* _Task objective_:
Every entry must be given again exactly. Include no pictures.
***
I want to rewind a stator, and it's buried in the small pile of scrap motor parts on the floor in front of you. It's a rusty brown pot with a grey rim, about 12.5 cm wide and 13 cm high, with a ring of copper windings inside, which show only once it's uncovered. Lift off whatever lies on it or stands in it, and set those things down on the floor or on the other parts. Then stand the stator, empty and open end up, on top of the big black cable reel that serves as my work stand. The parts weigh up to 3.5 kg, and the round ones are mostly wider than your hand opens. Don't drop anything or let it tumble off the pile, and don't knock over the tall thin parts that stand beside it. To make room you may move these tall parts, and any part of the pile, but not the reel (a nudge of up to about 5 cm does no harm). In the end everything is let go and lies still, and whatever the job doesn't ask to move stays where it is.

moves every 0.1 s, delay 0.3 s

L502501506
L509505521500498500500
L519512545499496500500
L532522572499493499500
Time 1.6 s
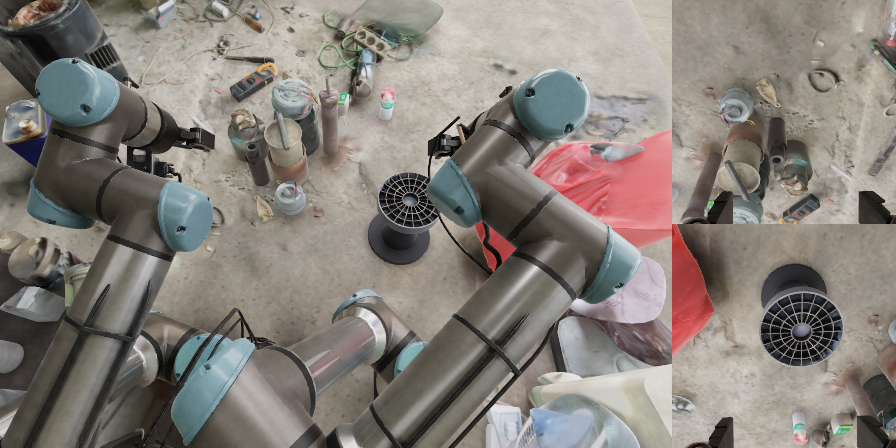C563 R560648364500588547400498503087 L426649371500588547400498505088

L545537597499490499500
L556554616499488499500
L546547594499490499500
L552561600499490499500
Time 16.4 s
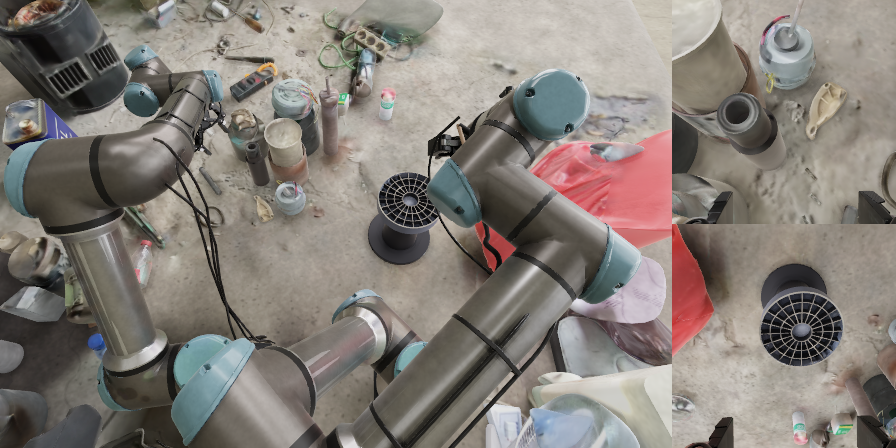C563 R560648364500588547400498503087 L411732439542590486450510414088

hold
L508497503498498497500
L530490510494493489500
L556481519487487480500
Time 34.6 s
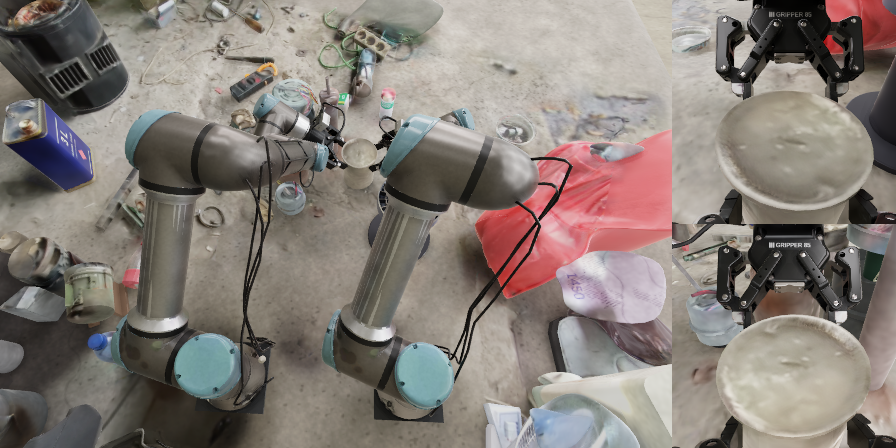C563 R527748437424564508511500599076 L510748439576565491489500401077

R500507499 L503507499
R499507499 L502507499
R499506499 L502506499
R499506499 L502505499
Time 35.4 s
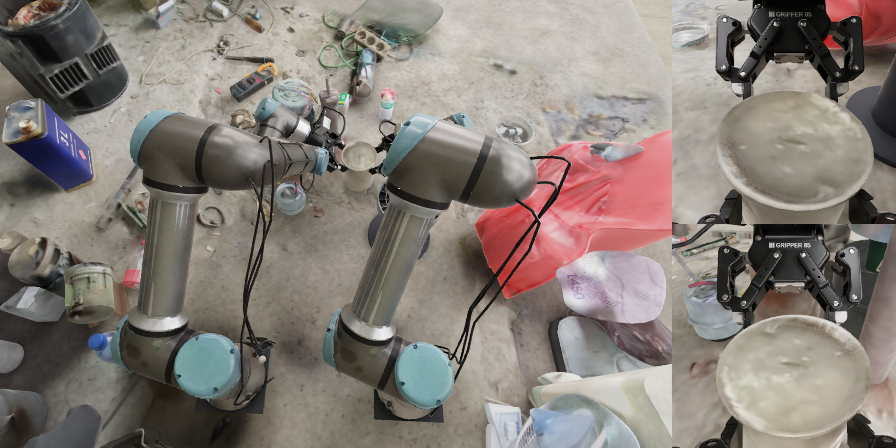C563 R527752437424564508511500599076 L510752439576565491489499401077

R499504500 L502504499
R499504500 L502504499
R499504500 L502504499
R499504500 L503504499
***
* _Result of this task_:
I want to rewind a stator, and it's buried in the small pile of scrap motor parts on the floor in front of you. It's a rusty brown pot with a grey rim, about 12.5 cm wide and 13 cm high, with a ring of copper windings inside, which show only once it's uncovered. Lift off whatever lies on it or stands in it, and set those things down on the floor or on the other parts. Then stand the stator, empty and open end up, on top of the big black cable reel that serves as my work stand. The parts weigh up to 3.5 kg, and the round ones are mostly wider than your hand opens. Don't drop anything or let it tumble off the pile, and don't knock over the tall thin parts that stand beside it. To make room you may move these tall parts, and any part of the pile, but not the reel (a nudge of up to about 5 cm does no harm). In the end everything is let go and lies still, and whatever the job doesn't ask to move stays where it is.

moves every 0.1 s, delay 0.3 s

L502501506
L509505521500498500500
L519512545499496500500
L532522572499493499500
Time 1.6 s
C563 R560648364500588547400498503087 L426649371500588547400498505088

L545537597499490499500
L556554616499488499500
L546547594499490499500
L552561600499490499500
Time 16.4 s
C563 R560648364500588547400498503087 L411732439542590486450510414088

hold
L508497503498498497500
L530490510494493489500
L556481519487487480500
Time 34.6 s
C563 R527748437424564508511500599076 L510748439576565491489500401077

R500507499 L503507499
R499507499 L502507499
R499506499 L502506499
R499506499 L502505499
Time 35.4 s
C563 R527752437424564508511500599076 L510752439576565491489499401077

R499504500 L502504499
R499504500 L502504499
R499504500 L502504499
R499504500 L503504499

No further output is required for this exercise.